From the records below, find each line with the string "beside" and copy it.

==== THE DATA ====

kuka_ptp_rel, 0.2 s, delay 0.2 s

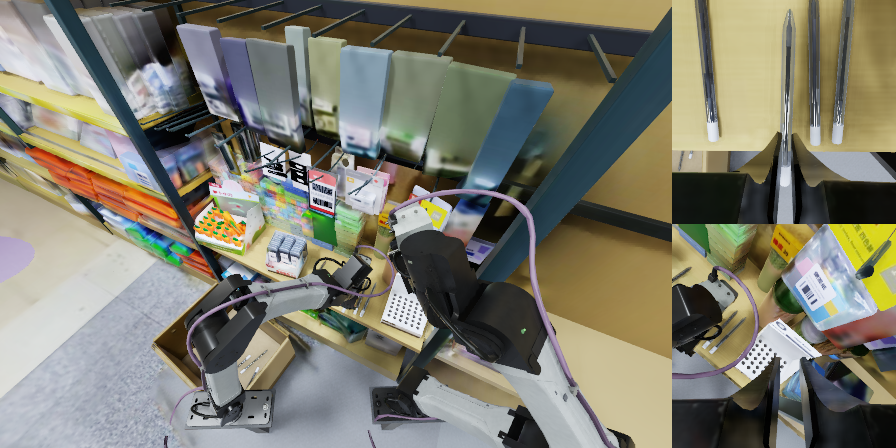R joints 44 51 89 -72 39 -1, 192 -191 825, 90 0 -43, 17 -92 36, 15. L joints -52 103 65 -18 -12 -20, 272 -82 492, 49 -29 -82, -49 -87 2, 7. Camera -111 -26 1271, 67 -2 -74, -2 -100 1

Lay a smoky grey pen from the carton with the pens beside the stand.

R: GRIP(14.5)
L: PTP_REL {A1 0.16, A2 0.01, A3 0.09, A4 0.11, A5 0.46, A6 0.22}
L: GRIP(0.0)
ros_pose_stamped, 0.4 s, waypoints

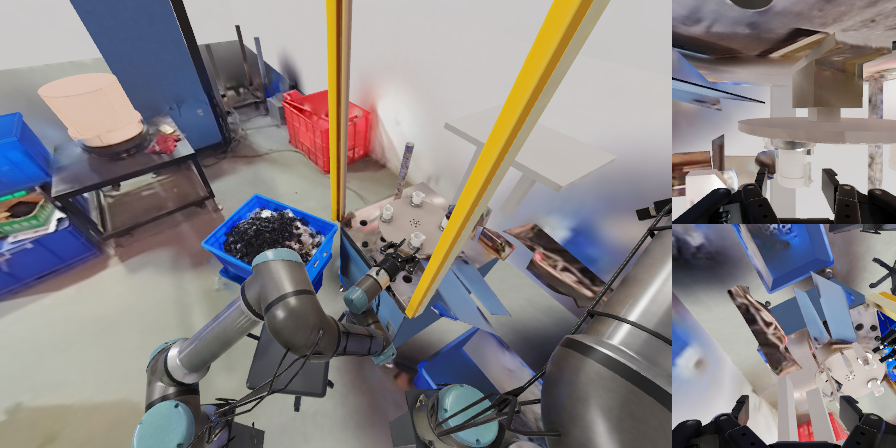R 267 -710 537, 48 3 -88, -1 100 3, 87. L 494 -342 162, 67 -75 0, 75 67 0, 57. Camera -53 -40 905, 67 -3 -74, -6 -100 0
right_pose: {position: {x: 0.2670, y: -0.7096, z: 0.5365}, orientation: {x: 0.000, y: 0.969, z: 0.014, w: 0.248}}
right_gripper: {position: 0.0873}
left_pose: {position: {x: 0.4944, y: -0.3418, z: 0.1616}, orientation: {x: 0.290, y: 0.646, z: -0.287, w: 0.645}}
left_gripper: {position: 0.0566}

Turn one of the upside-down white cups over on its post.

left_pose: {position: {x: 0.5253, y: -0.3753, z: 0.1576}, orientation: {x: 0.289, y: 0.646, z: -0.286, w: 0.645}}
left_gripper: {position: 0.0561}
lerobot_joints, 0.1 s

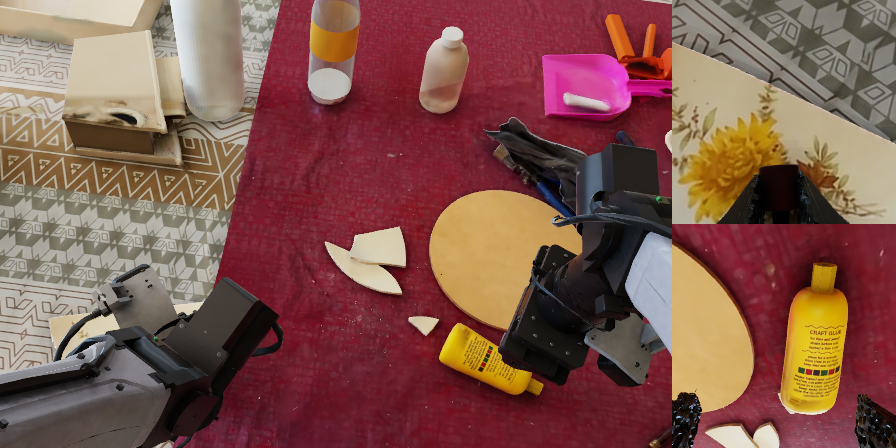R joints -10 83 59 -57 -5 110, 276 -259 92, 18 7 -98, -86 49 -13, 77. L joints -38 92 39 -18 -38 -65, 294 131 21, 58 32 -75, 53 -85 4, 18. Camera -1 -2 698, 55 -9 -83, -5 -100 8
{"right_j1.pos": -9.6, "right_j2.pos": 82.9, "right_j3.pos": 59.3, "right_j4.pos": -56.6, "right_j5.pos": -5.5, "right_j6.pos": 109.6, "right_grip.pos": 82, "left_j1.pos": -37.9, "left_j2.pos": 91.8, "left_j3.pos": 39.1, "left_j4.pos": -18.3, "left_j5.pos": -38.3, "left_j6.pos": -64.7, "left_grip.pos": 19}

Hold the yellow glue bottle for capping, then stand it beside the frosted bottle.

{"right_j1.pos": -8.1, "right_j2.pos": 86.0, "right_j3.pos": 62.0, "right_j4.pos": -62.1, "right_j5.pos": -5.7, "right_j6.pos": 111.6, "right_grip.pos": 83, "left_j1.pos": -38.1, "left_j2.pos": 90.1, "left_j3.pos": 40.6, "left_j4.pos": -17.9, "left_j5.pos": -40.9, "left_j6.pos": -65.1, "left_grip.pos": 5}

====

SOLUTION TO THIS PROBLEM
Lay a smoky grey pen from the carton with the pens beside the stand.
Hold the yellow glue bottle for capping, then stand it beside the frosted bottle.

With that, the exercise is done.